Elle a souligné la corrélation entre la sécurité et le développement, affirmant que l’action militaire doit être nécessairement accompagnée par des réponses aux besoins des populations et à leur aspiration à une vie décente.

Lui succédant, M. Ahmed Ali Sayigh, ministre d’État des Émirats Arabes Unis, a félicité le Président de la République pour la chaleur de l’accueil et la qualité d’organisation du sommet, réaffirmant la disponibilité de son pays à poursuivre son appui aux pays du G5 Sahel dans leur lutte contre le terrorisme et au renforcement des fondements d’un développement durable dans la région.
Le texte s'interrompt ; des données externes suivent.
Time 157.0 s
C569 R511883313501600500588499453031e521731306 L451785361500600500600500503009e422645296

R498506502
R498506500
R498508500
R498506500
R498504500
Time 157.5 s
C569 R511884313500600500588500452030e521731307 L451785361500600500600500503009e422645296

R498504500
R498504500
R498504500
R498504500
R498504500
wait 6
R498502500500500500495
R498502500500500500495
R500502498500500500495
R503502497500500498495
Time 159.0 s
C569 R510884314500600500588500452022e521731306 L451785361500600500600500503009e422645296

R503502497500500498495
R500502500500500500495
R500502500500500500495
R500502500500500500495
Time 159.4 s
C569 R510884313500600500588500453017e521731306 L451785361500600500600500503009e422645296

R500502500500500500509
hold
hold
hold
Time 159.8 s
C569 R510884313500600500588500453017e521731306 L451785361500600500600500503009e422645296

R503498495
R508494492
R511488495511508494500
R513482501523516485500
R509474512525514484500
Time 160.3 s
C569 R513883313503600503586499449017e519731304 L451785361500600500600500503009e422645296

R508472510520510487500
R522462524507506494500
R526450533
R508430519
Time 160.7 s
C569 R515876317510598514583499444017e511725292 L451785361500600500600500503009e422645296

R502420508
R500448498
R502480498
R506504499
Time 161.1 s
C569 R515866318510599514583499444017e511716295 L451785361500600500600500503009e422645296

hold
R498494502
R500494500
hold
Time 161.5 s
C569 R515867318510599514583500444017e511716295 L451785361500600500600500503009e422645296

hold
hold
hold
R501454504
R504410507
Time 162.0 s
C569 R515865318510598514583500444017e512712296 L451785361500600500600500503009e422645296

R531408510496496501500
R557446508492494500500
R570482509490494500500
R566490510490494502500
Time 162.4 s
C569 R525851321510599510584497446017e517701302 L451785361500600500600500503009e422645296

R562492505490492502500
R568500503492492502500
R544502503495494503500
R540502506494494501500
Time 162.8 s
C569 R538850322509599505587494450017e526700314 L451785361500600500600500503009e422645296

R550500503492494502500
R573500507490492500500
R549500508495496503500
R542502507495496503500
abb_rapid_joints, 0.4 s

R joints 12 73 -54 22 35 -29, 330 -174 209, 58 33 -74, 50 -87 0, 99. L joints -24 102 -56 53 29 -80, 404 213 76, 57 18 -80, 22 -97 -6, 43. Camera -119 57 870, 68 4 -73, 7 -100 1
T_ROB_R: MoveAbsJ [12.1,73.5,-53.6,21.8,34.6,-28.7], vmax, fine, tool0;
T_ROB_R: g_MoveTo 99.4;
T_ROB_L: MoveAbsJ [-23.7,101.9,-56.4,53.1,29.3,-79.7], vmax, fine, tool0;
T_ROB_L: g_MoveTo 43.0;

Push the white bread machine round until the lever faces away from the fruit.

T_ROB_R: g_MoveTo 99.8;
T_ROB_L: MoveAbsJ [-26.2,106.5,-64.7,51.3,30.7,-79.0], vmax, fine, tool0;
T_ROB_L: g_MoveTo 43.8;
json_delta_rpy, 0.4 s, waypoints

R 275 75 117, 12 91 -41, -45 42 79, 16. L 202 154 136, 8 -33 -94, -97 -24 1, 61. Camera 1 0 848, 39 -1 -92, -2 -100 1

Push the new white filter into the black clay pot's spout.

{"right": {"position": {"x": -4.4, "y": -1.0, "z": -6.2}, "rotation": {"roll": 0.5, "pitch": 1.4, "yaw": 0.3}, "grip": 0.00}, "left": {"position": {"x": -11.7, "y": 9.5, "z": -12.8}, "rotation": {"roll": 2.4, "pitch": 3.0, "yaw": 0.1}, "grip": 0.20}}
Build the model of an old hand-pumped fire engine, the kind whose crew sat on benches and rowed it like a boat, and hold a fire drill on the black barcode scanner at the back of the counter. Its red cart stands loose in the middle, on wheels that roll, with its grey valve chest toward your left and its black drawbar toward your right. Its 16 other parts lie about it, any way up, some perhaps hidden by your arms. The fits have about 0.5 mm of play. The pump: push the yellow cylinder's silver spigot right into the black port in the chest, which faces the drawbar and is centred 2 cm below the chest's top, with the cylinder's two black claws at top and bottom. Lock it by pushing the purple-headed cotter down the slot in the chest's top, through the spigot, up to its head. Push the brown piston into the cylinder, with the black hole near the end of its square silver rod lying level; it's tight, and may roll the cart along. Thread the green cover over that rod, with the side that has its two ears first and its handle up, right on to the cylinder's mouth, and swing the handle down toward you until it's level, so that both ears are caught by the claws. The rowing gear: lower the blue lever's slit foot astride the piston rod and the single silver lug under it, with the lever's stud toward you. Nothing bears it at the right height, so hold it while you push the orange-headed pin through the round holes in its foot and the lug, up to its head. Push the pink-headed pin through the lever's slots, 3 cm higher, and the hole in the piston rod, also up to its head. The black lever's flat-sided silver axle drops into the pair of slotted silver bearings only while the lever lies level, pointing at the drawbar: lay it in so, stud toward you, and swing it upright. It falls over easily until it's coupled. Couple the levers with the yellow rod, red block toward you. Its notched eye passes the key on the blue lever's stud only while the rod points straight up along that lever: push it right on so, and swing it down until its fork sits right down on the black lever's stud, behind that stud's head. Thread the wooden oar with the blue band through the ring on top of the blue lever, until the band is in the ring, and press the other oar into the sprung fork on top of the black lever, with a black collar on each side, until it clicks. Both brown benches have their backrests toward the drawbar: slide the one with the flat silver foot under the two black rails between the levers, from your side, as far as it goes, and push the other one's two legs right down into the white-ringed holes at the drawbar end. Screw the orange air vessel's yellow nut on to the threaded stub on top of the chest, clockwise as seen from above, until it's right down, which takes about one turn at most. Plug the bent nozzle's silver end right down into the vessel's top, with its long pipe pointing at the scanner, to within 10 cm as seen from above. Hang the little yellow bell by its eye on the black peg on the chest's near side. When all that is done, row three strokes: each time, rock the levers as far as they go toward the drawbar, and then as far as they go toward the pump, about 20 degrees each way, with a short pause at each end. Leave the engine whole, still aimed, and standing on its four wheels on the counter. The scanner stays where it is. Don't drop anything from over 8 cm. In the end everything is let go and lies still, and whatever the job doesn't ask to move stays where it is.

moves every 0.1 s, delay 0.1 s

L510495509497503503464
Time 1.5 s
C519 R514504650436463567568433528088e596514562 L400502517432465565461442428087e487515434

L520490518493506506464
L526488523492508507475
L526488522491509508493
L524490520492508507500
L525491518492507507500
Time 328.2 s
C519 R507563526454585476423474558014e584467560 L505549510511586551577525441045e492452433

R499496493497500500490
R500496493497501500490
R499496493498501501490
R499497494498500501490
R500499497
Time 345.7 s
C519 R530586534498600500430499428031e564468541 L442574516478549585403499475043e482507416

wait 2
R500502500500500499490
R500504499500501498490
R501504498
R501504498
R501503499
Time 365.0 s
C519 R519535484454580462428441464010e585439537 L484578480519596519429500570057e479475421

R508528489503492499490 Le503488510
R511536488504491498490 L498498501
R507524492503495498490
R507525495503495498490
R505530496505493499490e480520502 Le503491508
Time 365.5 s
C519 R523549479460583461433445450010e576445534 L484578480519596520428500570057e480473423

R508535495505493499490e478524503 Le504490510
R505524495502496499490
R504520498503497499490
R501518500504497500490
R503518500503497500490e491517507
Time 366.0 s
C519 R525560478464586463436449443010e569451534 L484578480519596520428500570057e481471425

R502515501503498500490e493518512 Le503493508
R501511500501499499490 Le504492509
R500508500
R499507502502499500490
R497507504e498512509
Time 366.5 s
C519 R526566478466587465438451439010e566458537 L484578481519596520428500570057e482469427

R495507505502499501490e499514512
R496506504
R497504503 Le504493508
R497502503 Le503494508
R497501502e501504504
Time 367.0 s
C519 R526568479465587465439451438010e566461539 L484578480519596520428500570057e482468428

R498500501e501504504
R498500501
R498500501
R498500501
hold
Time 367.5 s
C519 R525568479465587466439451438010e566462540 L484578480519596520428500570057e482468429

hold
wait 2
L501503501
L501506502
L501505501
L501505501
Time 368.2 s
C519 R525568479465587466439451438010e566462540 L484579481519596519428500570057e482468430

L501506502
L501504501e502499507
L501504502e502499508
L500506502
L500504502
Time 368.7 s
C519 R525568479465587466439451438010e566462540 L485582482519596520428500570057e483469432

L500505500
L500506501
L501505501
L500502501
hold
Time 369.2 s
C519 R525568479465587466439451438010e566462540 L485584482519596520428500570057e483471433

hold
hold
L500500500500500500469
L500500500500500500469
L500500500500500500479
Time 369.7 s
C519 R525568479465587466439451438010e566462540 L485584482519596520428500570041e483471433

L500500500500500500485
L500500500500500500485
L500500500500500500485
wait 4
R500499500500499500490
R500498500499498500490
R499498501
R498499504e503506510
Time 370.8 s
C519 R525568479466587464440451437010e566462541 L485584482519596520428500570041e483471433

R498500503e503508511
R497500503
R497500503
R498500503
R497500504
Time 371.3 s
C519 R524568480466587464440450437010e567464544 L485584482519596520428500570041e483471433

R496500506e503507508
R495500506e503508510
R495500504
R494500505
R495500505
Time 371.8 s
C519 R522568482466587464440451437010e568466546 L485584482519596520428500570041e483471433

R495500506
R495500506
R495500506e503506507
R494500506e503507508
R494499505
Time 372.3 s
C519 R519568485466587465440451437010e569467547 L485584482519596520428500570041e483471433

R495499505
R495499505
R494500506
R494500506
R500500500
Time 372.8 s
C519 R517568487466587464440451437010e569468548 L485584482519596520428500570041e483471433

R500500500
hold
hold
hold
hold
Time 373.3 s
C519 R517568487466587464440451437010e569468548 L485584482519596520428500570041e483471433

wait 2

Ensuite, le président de la Commission de l’Union Africaine et les représentants de l’Italie, de l’ONU, de l’Union Européenne et de la Banque Mondiale ont fait des interventions dans lesquelles, ils ont mis l’accent sur la nécessité de conjuguer les efforts pour lever toutes les contraintes sécuritaires et de développement auxquelles le Sahel fait face, assurant de l’appui de leurs Etats et institutions.